Rhyme arrugó el ceño y clavó de nuevo la mirada en el teléfono.
—Si se escapa… —Se interrumpió—. ¿Qué pasa? ¿Es que no vas a hacer lo que hace todo el mundo?
—¿A qué te refieres, Lincoln? —Thom, un joven delgado, llevaba años trabajando para Rhyme. El criminalista lo había despedido en varias ocasiones y él, a su vez, también se había despedido. Pero allí seguía, lo cual atestiguaba la perseverancia, o la perversidad, de los dos.
—Yo digo «si se escapa» y tú dices «oh, no se va a escapar, no te preocupes». Y se supone que yo me tranquilizo. Es lo que hace la gente, ¿sabes?: intentar tranquilizar a los demás cuando no tienen ni idea de qué están hablando.
—Pero yo no lo he dicho. ¿Estamos discutiendo por algo que no he dicho, pero que podría haber dicho? ¿No es como si una mujer se enfadara con su marido porque ha visto una chica guapa en la calle y ha pensado que él la habría mirado con interés si hubiera estado allí?
—No sé cómo es —contestó Rhyme distraídamente, mientras seguía pensando en el plan para atrapar a Logan en Inglaterra. ¿Tenía lagunas? ¿Hasta qué punto era seguro? ¿Podía fiarse de que los confidentes no filtraban información que pudiera llegar a oídos del asesino?
Sonó el teléfono y en el monitor de pantalla plana que había junto a Rhyme se abrió la ventana del identificador de llamadas. Se llevó un chasco al ver que el número no era de Londres, sino de mucho más cerca: de la Casa Grande. Así se llamaba en jerga policial al número uno de Police Plaza, la dirección de la policía en el centro de Manhattan.
—Orden: responder al teléfono. —Clic. Y luego—. ¿Qué hay?
A ocho kilómetros de allí, una voz masculló:
—¿Estás de mal humor?
—Sigo sin noticias de Inglaterra.
—¿Qué pasa? ¿Estás de guardia o qué? —preguntó el detective Lon Sellitto.
—Logan se ha esfumado. Podría moverse en cualquier momento.
—Es como tener un bebé —comentó Sellitto.
—Si tú lo dices. ¿Por qué llamabas? No quiero tener la línea ocupada.

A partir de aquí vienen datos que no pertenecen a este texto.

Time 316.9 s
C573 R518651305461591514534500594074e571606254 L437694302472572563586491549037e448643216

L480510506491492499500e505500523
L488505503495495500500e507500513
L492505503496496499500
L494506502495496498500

—¿Todos esos cacharros tan sofisticados y no tienes llamada en espera?
—Lon…
—Está bien. Quería contarte una cosa. El jueves de la semana pasada hubo un robo con homicidio. La víctima era Alice Sanderson, una mujer que vivía en el Village. El homicida la mató a puñaladas y le robó un cuadro. Hemos detenido al culpable.
¿Por qué lo llamaba por eso? Un crimen corriente y un sospechoso detenido.
—¿Hay algún problema con las pruebas?
—No, ninguno.
—Entonces, ¿qué me importa a mí?
—El detective a cargo del caso recibió una llamada hace media hora.
—Al grano, Lon, al grano. —Rhyme estaba mirando la pizarra blanca que detallaba el plan para atrapar al asesino en Inglaterra. Era un plan muy complejo.
Y frágil.
Sellitto lo sacó de sus cavilaciones.
—Mira, lo siento, Linc, pero tengo que decírtelo: el sospechoso es un primo tuyo, Arthur Rhyme. Es su primera detención. Se enfrenta a una pena de veinticinco años y el fiscal del distrito dice que es un caso clarísimo.